I only recently learned about Unity’s ML Agents Library - an open-source project to enable Unity projects to serve as environments for reinforcement learning algorithms. This is pretty cool because when I first started using Unity for AI, I had to implement the neural network itself and I used genetic algorithms to train my agents. With this project, training autonomous agents has never been easier with provided implementations of common RL algorithms along with a python interface to train! This project was done using PPO.
The first step was setting up my environment. I created a new Unity project and then created a virtual environment to get all the python dependencies, which included pytorch and mlagents. Everything worked pretty smoothly - I was able to use my RTX 3080 for training. I then imported the Unity ML Agents module through Unity, it was super simple. After that, I created a basic environment modelled after Unity’s own example: Move to Goal.
It’s a simple setup - an environment with a simple cube agent and a sphere goal surrounded by walls. The agent’s motive is simple: move to the goal without touching the wall. I created a script for the agent called “MoveToGoalAgent” and, to my surprise, it turns out that you don’t need to inherit from MonoBehavior, but rather Agents. After reading through the docs, there were 4 key things I had to handle:
- Observation (what does the agent see to make a decision)
- Decision (the decision itself - handled by the library)
- Action (how the decision translates to environment actions)
- Reward (do we reward the agent for the actions it took)
While I thought about several ways to implement the observation, I decided to stick to providing the agent’s location and the goal’s location, which is a total of 6 inputs. The ml-agents library gives you the option of using continuous or discrete values for outputs. For this project, 2 continuous variables were enough to specify movement in the x or z directions. After testing passing and failing cases, I trained the environment in parallel with 9 separate instances.
It’s pretty cool to see how they train over time. The red indicates that the agent failed (by hitting a wall) in the last iteration while green indicates the agent got to the goal. After about 2 minutes, I saw greens across the boards. However, ML isn’t just about training specific tasks - it’s about effectively training behaviours. My agent only knew how to get to the goal in one way. Move the goal elsewhere and it all went downhill.

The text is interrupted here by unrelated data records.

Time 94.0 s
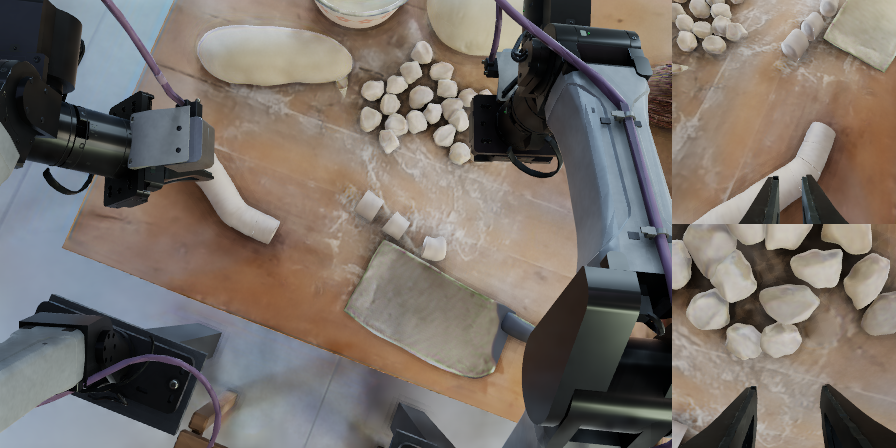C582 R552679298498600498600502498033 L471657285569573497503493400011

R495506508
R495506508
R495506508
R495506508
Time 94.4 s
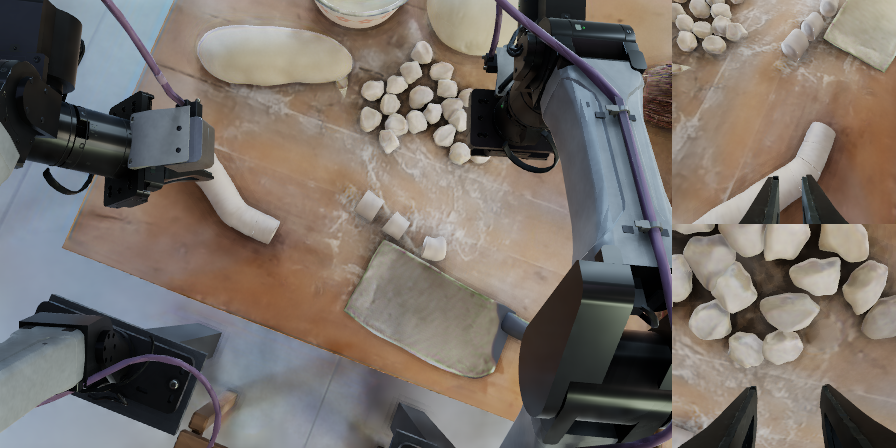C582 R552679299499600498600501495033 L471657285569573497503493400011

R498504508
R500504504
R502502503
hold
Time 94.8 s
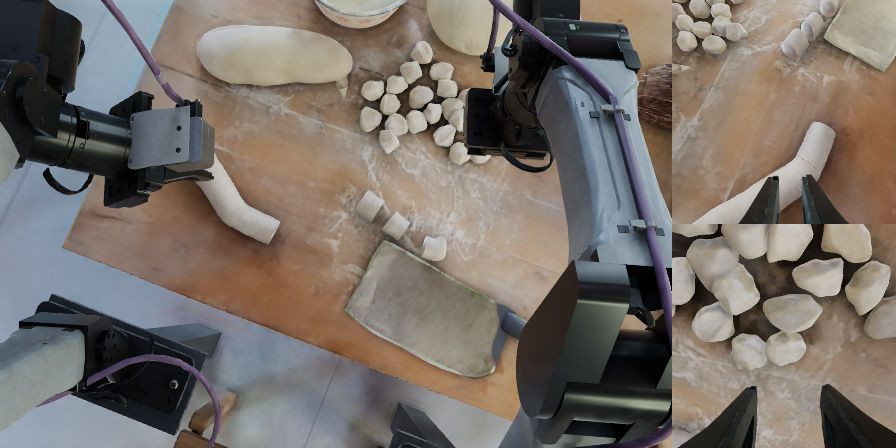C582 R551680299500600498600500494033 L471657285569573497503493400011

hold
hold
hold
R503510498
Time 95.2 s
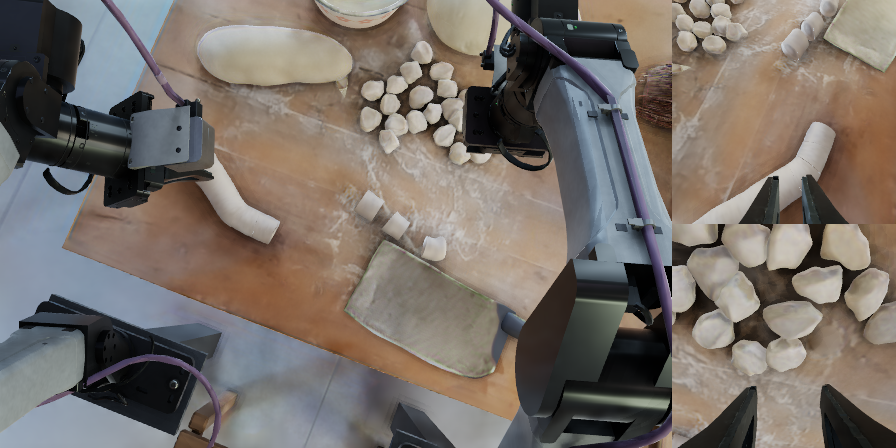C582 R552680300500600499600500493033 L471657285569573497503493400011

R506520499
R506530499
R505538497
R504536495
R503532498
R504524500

It’s interesting to see how the position of the goal is actively affecting the neural network. To solve this, I randomized the starting and ending positions of the goal and the agent. I then re-trained the neural network and after a few minutes, loaded the trained neural network into Unity.
It worked really well! There were some boards that had issues during the validation but overall I think it was a success! I am looking forward to using this library for more complex RL tasks.